Es fehlen in dieser überaus spannenden und für Laien wie für Fachleute eminent lohnenden Publikation eigentlich nur drei in Sachen Mahler relevante Dirigenten-Persönlichkeiten: Eliahu Inbal, dessen Sinfonien-Zyklus auf CD zu den wichtigsten Einspielungen gehört, James Levine und Roger Norrington, der mit seinen Stuttgarter Mahler-Aufführungen im vibratolosen Spiel eine eigene Position vertritt und gewiss Wichtiges zu Mahler und seiner Aufführung beizutragen gehabt hätte.

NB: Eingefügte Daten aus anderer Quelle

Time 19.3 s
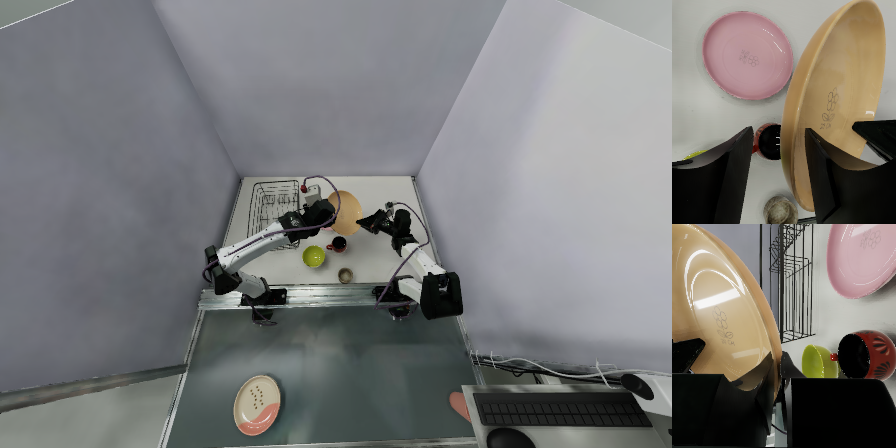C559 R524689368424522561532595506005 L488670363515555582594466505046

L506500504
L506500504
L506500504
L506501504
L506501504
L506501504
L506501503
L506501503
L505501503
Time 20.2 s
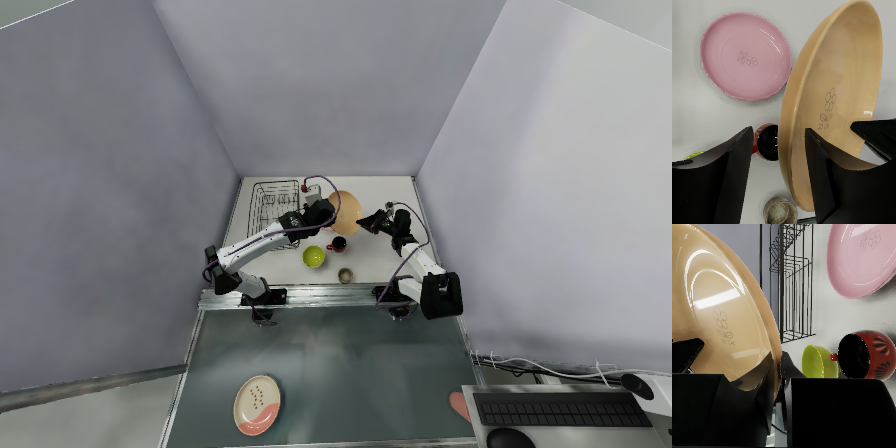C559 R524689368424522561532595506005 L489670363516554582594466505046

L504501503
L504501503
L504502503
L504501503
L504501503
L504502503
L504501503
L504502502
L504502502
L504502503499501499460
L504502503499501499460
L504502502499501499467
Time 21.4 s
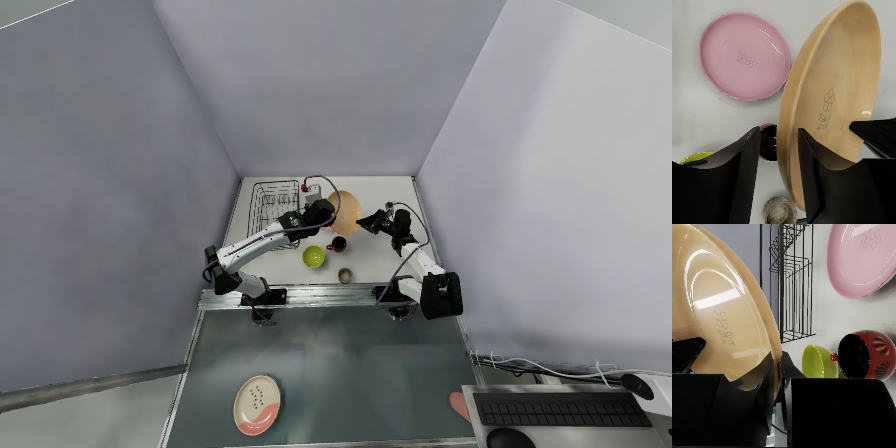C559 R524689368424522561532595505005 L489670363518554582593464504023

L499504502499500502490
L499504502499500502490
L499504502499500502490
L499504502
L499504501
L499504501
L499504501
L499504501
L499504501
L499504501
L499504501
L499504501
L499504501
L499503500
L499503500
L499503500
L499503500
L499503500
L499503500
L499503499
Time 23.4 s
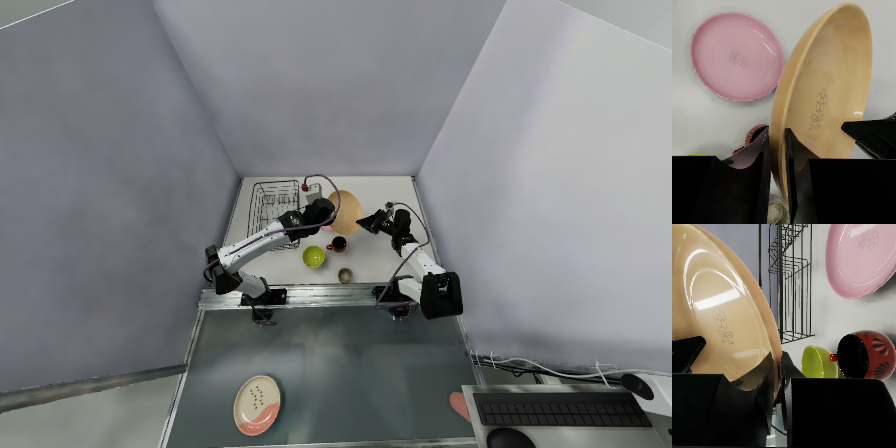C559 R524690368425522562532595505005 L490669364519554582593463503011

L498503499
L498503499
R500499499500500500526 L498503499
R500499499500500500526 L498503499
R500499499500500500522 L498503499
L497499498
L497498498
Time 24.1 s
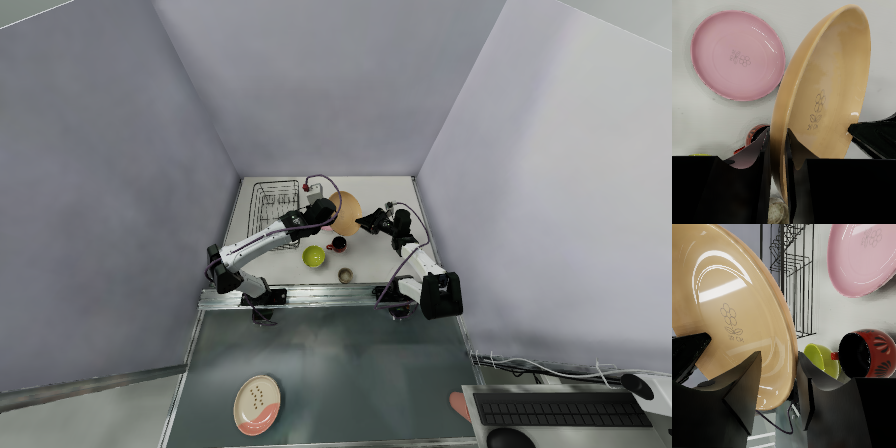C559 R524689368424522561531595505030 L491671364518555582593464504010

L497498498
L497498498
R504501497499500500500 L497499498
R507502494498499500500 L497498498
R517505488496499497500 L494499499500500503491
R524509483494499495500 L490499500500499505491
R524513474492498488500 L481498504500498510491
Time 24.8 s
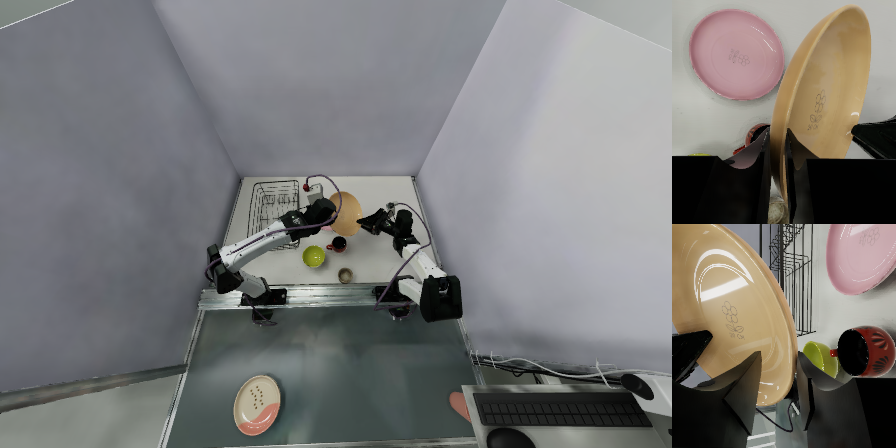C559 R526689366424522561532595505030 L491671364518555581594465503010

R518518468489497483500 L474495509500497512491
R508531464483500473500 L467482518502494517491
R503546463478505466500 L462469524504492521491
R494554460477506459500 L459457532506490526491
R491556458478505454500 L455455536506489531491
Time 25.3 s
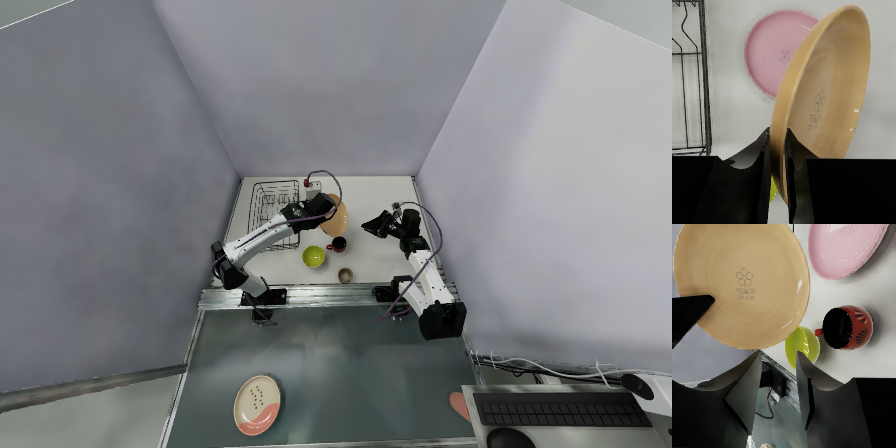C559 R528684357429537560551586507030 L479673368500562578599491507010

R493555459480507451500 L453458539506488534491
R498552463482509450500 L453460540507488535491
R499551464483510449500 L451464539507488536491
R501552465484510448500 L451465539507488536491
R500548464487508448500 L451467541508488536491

Doch auch so ist das Buch, das übrigens mit einem Beitrag von Reinhold Kubik über die Beziehung Mahlers zu seinem bevorzugten Verlag, der Wiener Universal Edition, beginnt, voll von aufschlussreichen und nachdenkenswerten Äußerungen. Das Gute und das Lese- wie das Denkvergnügen wesentlich Befördernde ist dabei, dass ganz unterschiedliche Ansätze und Aspekte behandelt werden. Es gibt, zum Beispiel mit der Eingangsfrage nach dem ersten Mahler-Erlebnis, sehr persönliche Aussagen der befragten Dirigenten von Abbado über (u.a.) Blomstedt, Boulez, Chailly, Gergiev, Haitink, Jansons, Maazel, Mehta, Nelsons, Nott, Rattle bis zu Zinman , dann aber auch sehr konkrete handwerkliche Anmerkungen, schließlich grundsätzliche Reflexionen über die Bedeutung von Mahlers Werk. Der Ton ist in den meisten Interviews offen und locker und in der Aussage sind fast alle Gespräche überaus erhellend. Die Einsicht über Mahler und die Wiedergabe seiner Werke wird durch die Lektüre des Buches in nicht geringer Weise gesteigert. Und selbst wenn Michael Gielen deutliche Kritik an Bernsteins Mahler-Stil übt, dann ist das weniger Kollegenschelte als Verdeutlichung einer eigenen, konsequenten und scharfsinnigen Mahler-Sicht.
Die Porträtzeichnungen der 29 Maestri durch den Illustrator Peter M. Hoffmann geben dem Band zudem eine sehr reizvolle optische Note.